The Christian Schism in Jewish History and Jewish Memory

The Christian Schism in Jewish History and Jewish Memory PDF

Author: Joshua Ezra Burns

Publisher: Cambridge University Press

Published: 2016-02-11

Total Pages: 571

ISBN-13: 1316666670

DOWNLOAD EBOOK →

How did Jews perceive the first Christians? By what means did they come to appreciate Christianity as a religion distinct from their own? In The Christian Schism in Jewish History and Jewish Memory, Professor Joshua Ezra Burns addresses those questions by describing the birth of Christianity as a function of the Jewish past. Surveying a range of ancient evidences, he examines how the authors of Judaism's earliest surviving memories of Christianity speak to the perspectives of rabbinic observers who were conditioned by the unique circumstances of their encounters with Christianity to recognize its adherents as fellow Jews. Only upon the decline of the Church's Jewish demographic were their successors compelled to see Christianity as something other than a variation of Jewish cultural expression. The evolution of thought in the classical Jewish literary record thus offers a dynamic account of Christianity's separation from Judaism counterbalancing the abrupt schism attested in contemporary Christian texts.

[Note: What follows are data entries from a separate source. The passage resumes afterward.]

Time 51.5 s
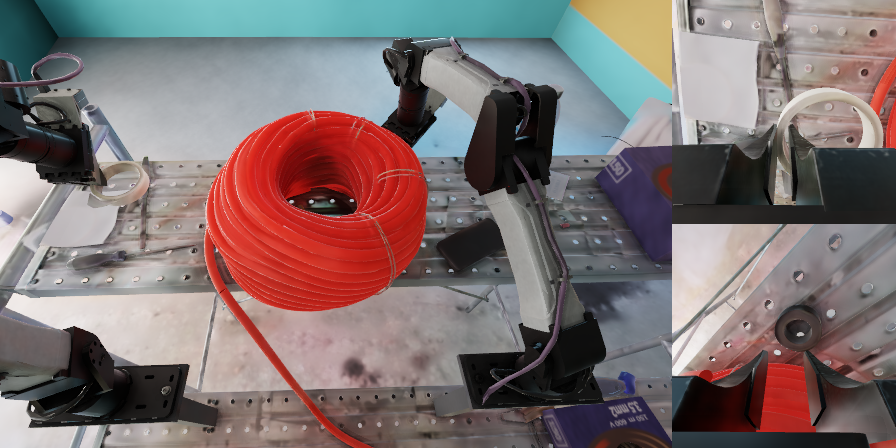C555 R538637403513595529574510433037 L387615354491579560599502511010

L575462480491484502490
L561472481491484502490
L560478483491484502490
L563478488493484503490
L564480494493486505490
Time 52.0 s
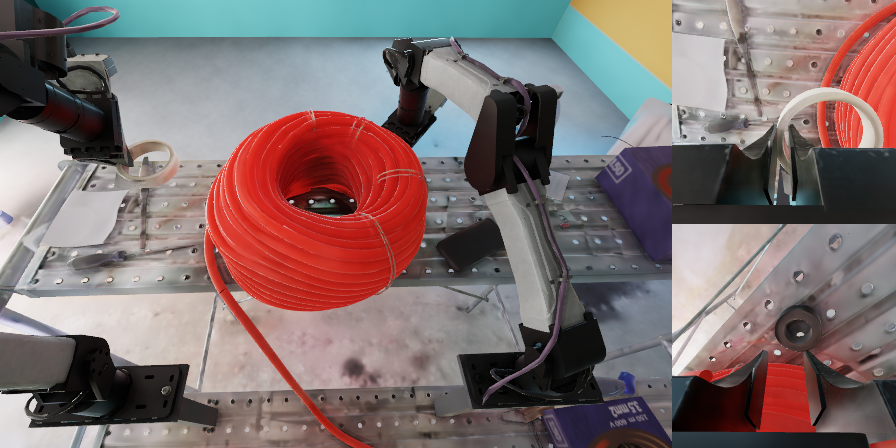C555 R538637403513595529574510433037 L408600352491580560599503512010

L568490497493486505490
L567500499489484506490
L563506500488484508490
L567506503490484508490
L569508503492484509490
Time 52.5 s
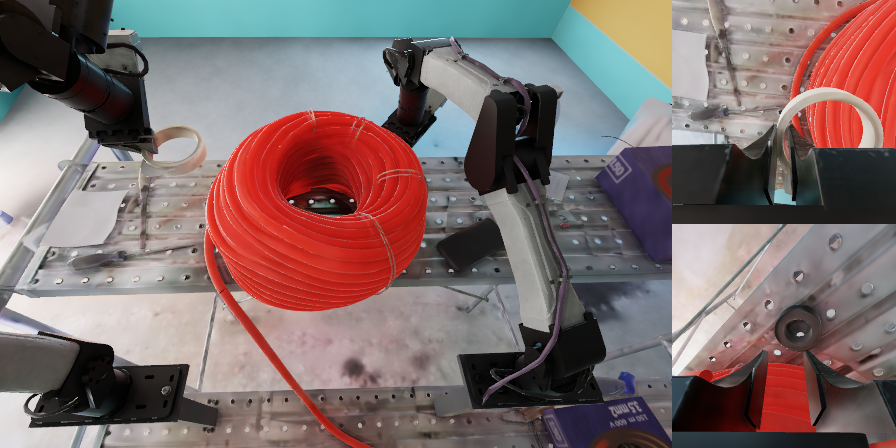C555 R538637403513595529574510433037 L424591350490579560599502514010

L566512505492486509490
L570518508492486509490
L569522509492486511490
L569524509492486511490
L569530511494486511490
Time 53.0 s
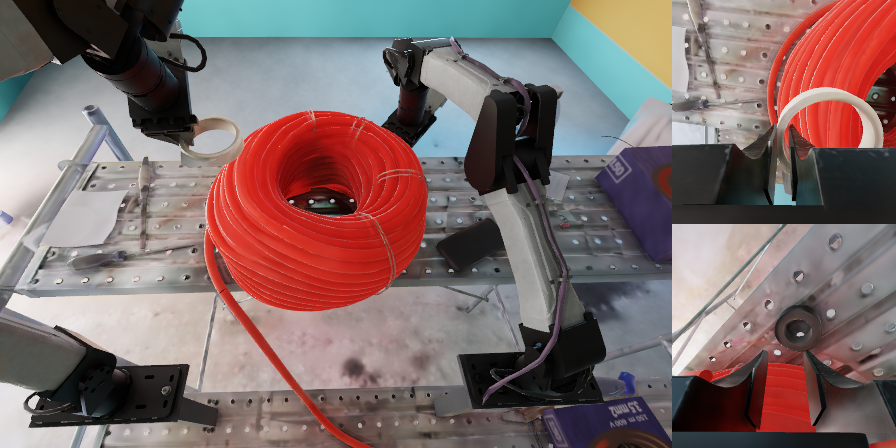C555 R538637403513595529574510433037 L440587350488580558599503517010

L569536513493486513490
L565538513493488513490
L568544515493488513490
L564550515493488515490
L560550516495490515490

The Cambridge History of Medieval Monasticism in the Latin West

The Cambridge History of Medieval Monasticism in the Latin West PDF

Author: Alison I. Beach

Publisher: Cambridge University Press

Published: 2020-01-09

Total Pages:

ISBN-13: 1108770630

DOWNLOAD EBOOK →

Monasticism, in all of its variations, was a feature of almost every landscape in the medieval West. So ubiquitous were religious women and men throughout the Middle Ages that all medievalists encounter monasticism in their intellectual worlds. While there is enormous interest in medieval monasticism among Anglophone scholars, language is often a barrier to accessing some of the most important and groundbreaking research emerging from Europe. The Cambridge History of Medieval Monasticism in the Latin West offers a comprehensive treatment of medieval monasticism, from Late Antiquity to the end of the Middle Ages. The essays, specially commissioned for this volume and written by an international team of scholars, with contributors from Australia, Belgium, Canada, England, France, Germany, Italy, the Netherlands, Spain, Switzerland, and the United States, cover a range of topics and themes and represent the most up-to-date discoveries on this topic.